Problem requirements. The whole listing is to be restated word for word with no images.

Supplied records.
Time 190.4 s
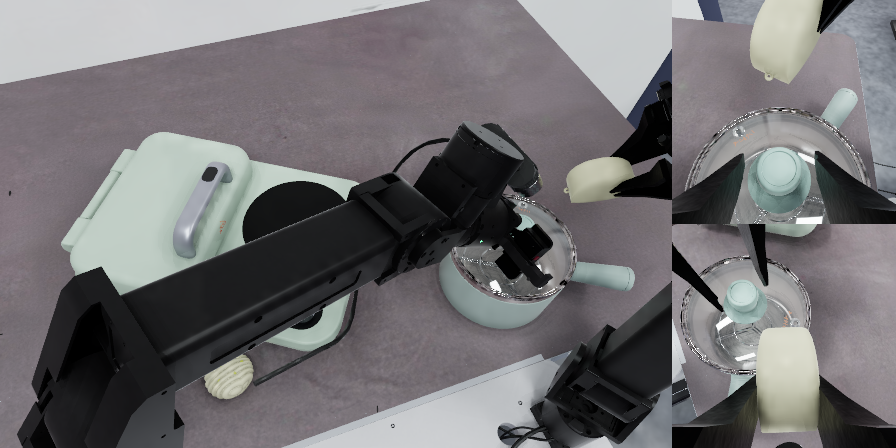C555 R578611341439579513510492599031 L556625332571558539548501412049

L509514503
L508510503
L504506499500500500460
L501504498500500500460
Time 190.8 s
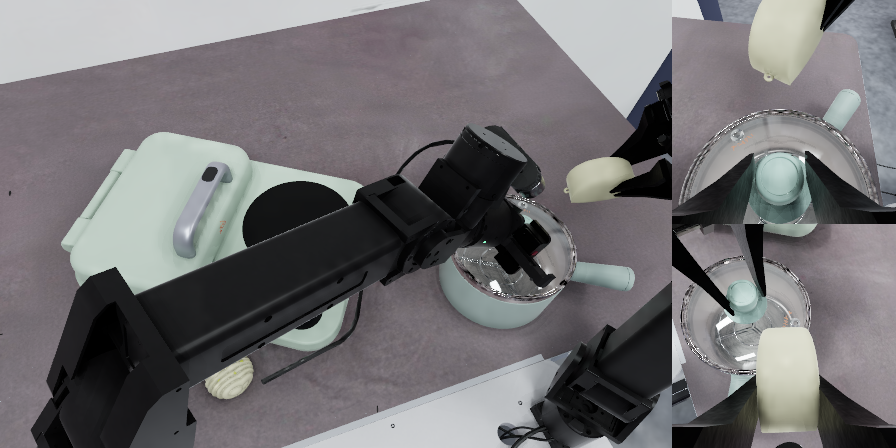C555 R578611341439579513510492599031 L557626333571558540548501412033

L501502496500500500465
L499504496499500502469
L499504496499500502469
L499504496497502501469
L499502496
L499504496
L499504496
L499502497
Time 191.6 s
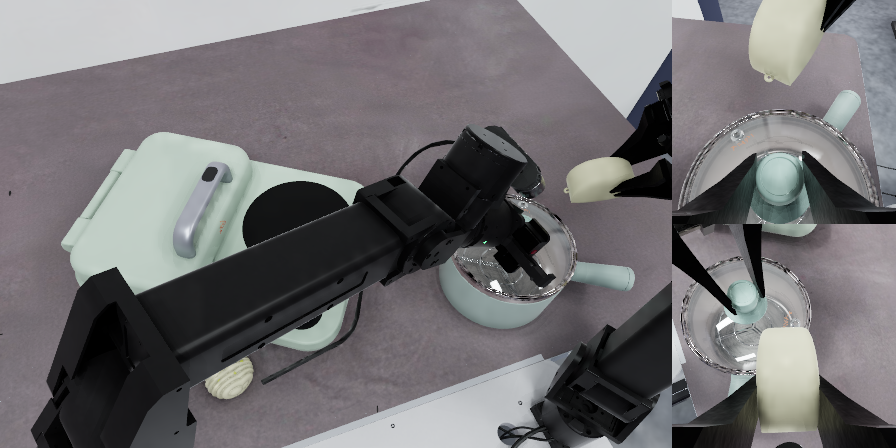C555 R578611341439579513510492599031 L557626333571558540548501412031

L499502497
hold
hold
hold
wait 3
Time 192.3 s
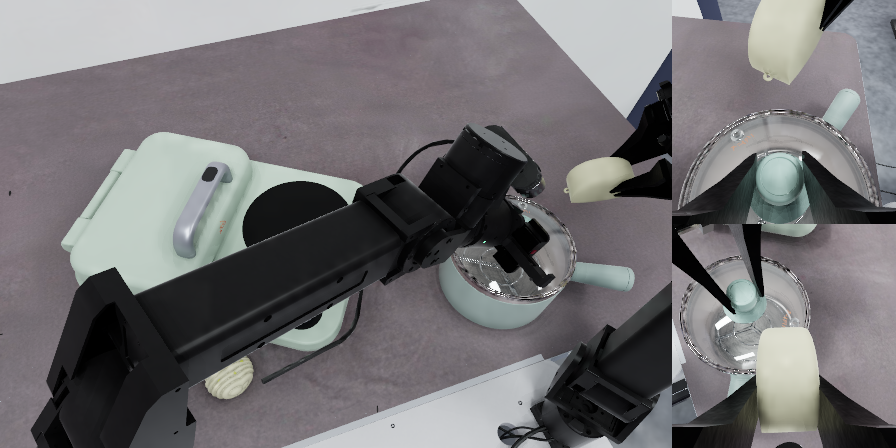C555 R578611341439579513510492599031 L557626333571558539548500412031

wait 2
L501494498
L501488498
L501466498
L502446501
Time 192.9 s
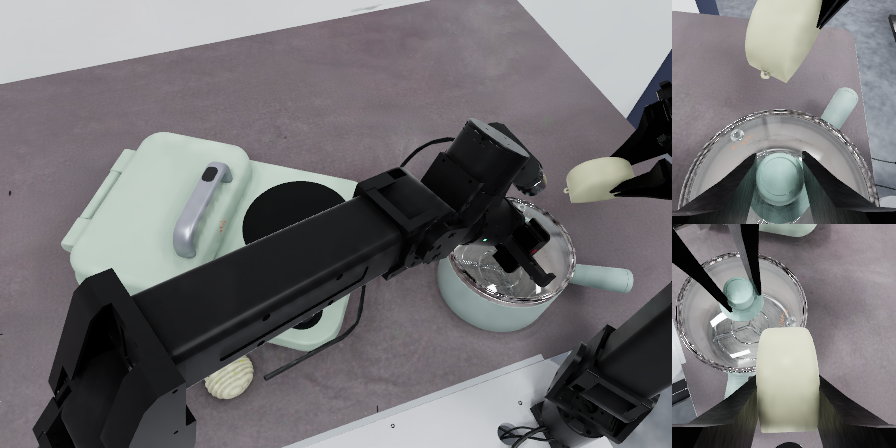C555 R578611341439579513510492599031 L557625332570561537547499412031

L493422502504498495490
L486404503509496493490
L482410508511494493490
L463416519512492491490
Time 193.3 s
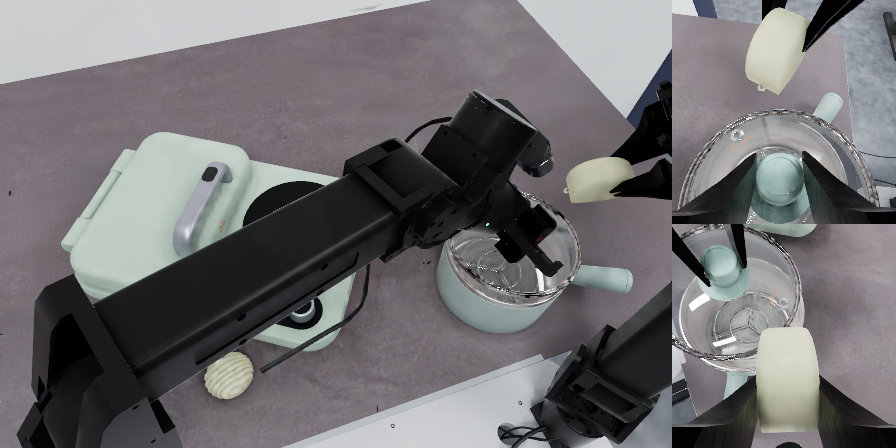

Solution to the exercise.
Time 190.4 s
C555 R578611341439579513510492599031 L556625332571558539548501412049

L509514503
L508510503
L504506499500500500460
L501504498500500500460
Time 190.8 s
C555 R578611341439579513510492599031 L557626333571558540548501412033

L501502496500500500465
L499504496499500502469
L499504496499500502469
L499504496497502501469
L499502496
L499504496
L499504496
L499502497
Time 191.6 s
C555 R578611341439579513510492599031 L557626333571558540548501412031

L499502497
hold
hold
hold
wait 3
Time 192.3 s
C555 R578611341439579513510492599031 L557626333571558539548500412031

wait 2
L501494498
L501488498
L501466498
L502446501
Time 192.9 s
C555 R578611341439579513510492599031 L557625332570561537547499412031

L493422502504498495490
L486404503509496493490
L482410508511494493490
L463416519512492491490
Time 193.3 s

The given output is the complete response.